Background technology
Ramelteon (Ramelteon, Rozerem) be to be researched and developed by Japanese Wu Tian company, and in July, 2005 by U.S. FDA ratify listing oral hypnotic drug, the 1st melatonin receptor agonist that is applied to clinical treatment insomnia, be mainly used in treating the type insomnia that has difficulty in going to sleep, chronic insomnia and short-term insomnia are also had to definite curative effect.Its chemical name is (S)-N-[2-(1,6,7,8 tetrahydros-2H, mono-indeno-[5,4-b] furyl-8-) ethyl] propionic acid amide. is (S) type counter structure, molecular formula C
16h
21nO
2, relative molecular mass 259.34.This product is soluble in organic solvent, is slightly soluble in water and pH3~11 buffer system.

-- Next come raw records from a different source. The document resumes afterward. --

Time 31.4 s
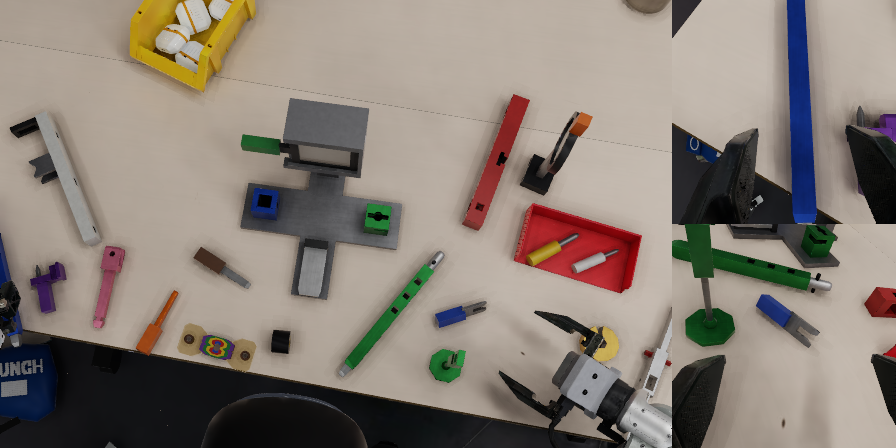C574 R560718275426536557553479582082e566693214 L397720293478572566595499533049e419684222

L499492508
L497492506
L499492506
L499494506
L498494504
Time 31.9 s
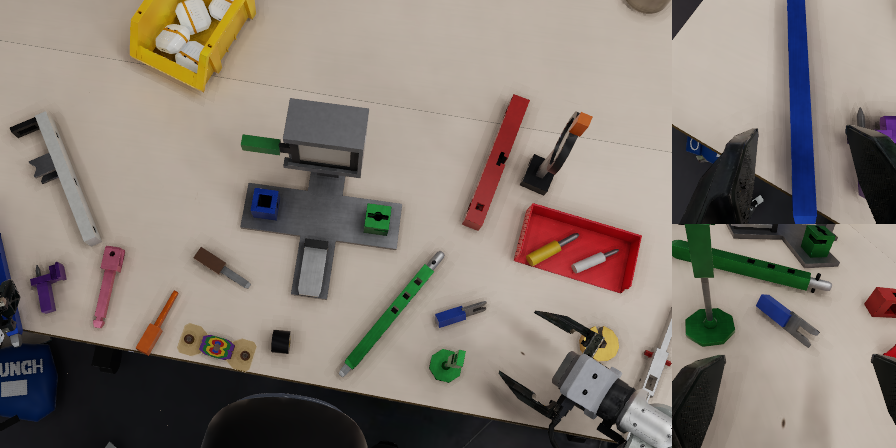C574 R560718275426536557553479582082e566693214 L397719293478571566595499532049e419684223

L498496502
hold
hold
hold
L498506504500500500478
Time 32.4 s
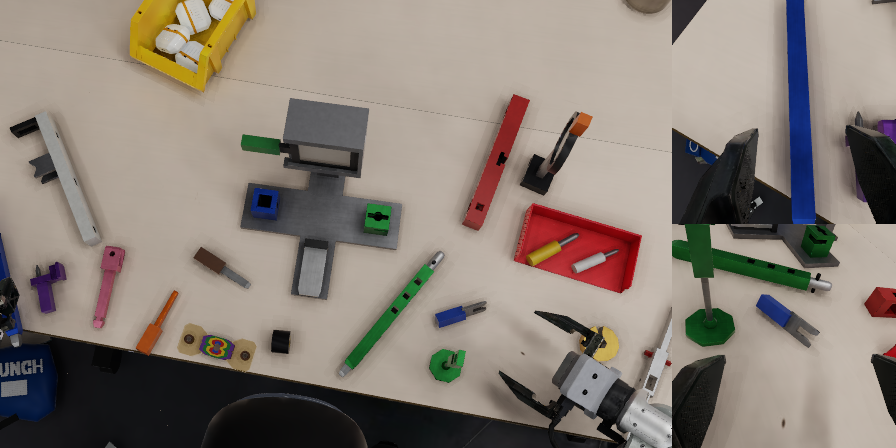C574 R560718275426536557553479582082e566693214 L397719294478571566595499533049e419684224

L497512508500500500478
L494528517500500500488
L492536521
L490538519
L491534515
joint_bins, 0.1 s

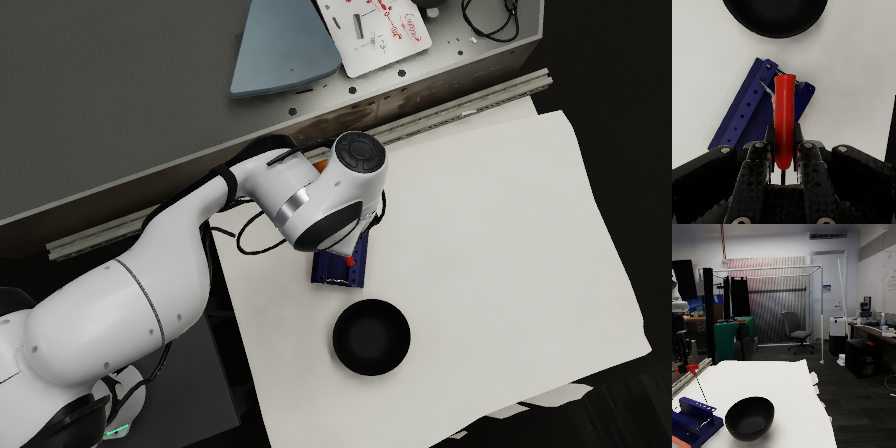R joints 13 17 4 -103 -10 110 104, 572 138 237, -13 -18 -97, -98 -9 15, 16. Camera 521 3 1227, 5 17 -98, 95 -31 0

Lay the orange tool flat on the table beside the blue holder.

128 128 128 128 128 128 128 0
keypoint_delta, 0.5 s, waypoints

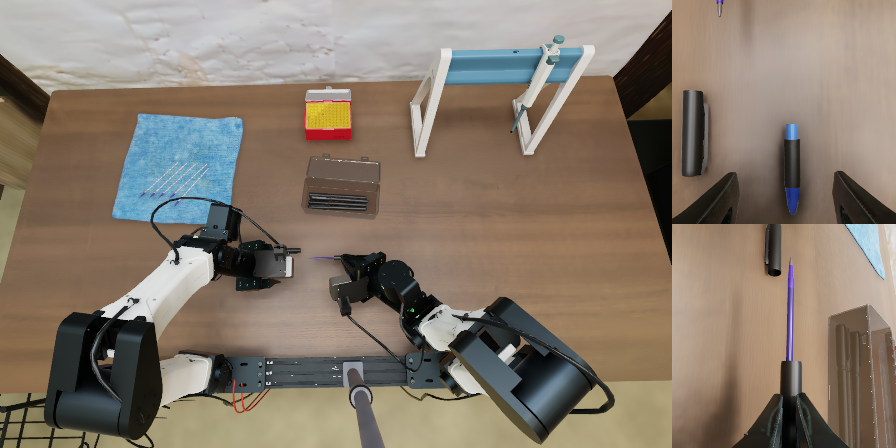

The stripping behavior of tablet is directly related with the bioavailability in body, exactly because the dissolving feature of ramelteon, make whether micronization or add multiple other various binding agents or strengthen and adjust disintegrating agent all stripping is slow of effective ingredient, the standard-required that does not reach Chinese Pharmacopoeia 2010 editions, directly affects the bioavailability in body.
Summary of the invention
The problem that the present invention solves
Expect that making effective ingredient is insoluble chemical compound ramelteon and the tablet with good bioavailability.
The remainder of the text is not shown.